Ci-dessous : des textes de Françoise Naudillon, Ginette Adamson, Joël Des Rosiers, Gérald Bloncourt, Marlène Rigaud Apollon et Thomas C. Spear, composés et offerts à Île en île au moment de la disparition de Jean Métellus.

 

Jean Métellus, l’homme-univers

Jean était grand, très grand. Physiquement, il en imposait. Il avait une voix grave. Il parlait peu mais quand il le faisait, tout s’arrêtait. Nous l’écoutions sachant qu’il nous faisait une grâce. La grâce des mots. Jean riait peu, mais il souriait. Cela commençait par un petit pétillement, dans le coin des yeux, ses yeux en amande qui lentement plissaient et le tout se répandait jusqu’aux lèvres. Et nous étions contents d’avoir pu faire réagir ce géant dont on devinait peut-être qu’il était timide, qu’il était attentif à tout et à tous et que s’il était si souvent silencieux, c’est que la parole et les mots sont trop précieux pour être gaspillés.

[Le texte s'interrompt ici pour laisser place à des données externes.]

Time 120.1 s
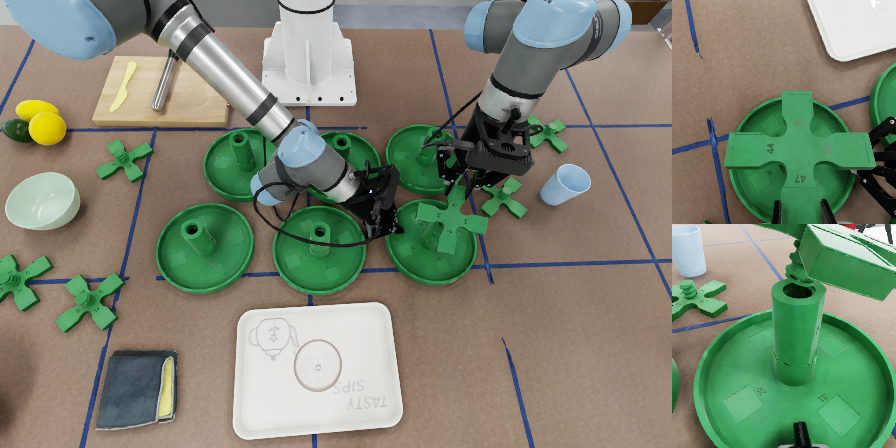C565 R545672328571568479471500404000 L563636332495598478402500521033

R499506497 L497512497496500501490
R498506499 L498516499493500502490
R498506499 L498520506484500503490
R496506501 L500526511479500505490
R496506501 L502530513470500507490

Si Jean se taisait, c’est qu’il pensait. Une pensée mangrove, une pensée univers, une pensée monde. Une pensée du langage dans sa dimension artistique : roman, poésie, théâtre ; une visée du langage dans sa dimension fonctionnelle : autisme, bégaiement, aphasie. Un tel homme sait comme nul autre le poids des mots, celui des mots écrits, celui des mots parlés, le poids des mots noirs sur la page blanche, les mots proférés, les mots priés, les mots contés, le mots récités, les mots expulsés, les mots rêvés, les mots chantés, les mots étouffés…

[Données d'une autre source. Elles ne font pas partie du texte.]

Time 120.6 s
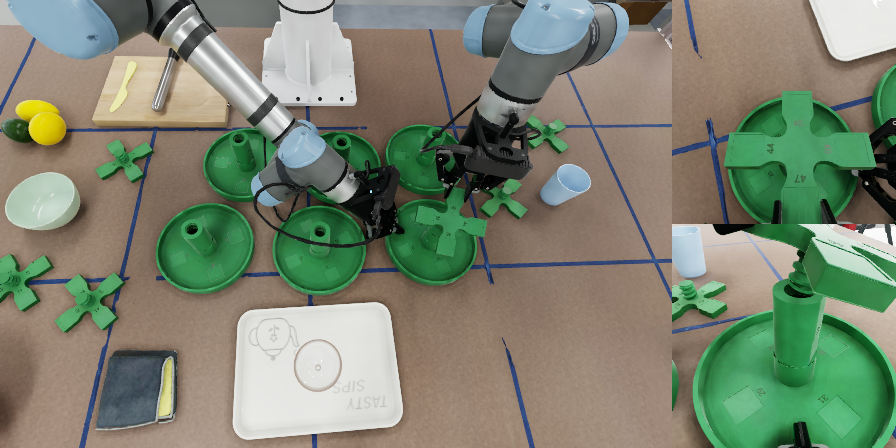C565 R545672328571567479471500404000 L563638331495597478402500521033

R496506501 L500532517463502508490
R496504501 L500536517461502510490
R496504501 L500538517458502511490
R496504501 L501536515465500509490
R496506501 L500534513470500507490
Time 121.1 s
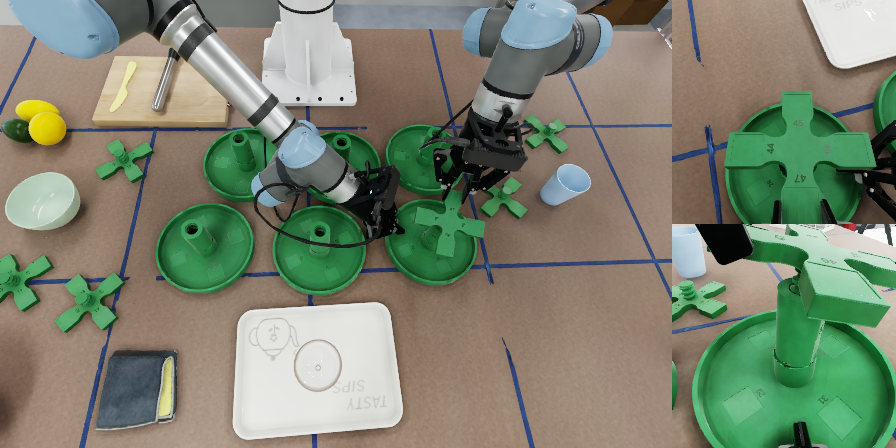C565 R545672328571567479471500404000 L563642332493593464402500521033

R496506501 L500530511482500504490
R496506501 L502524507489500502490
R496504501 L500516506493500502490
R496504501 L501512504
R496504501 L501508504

Si Jean se taisait, c’est qu’il créait, c’est qu’il inventait, c’est qu’il imaginait, c’est qu’il soignait, c’est qu’il diagnostiquait, c’est qu’il faisait ce Voyage à Travers le langage d’où il ramenait à ses lecteurs éblouis les chants magiques Au pipirite chantant, les célébrations des Hommes de plein vent, et la résonance indomptable de ces Voix nègres, voix rebelles, voix fraternelles pour toujours accompagnées, dans leur exil forcé par la traite négrière, de leurs Dieux pèlerins.

Si Jean avait la parole rare, c’est qu’il prenait le temps :

Le temps de dire le jour
Ce qu’on découd la nuit
Le temps de coudre la nuit
Ce qu’on délie le jour
(Au pipirite chantant)

Si Jean avançait à bas bruit c’est que résonnaient en lui le fracas des anciennes batailles et des guerres héroïques livrées par le peuple haïtien, celle du Pont Rouge, les discours des libérateurs et des hommes d’état, Toussaint Louverture, Henri le Cacique, le chant des reines de Quisqueya, Anacaona, et le son sourd des révoltes et des résistances d’un peuple fier, Les Cacos qui toujours se relève.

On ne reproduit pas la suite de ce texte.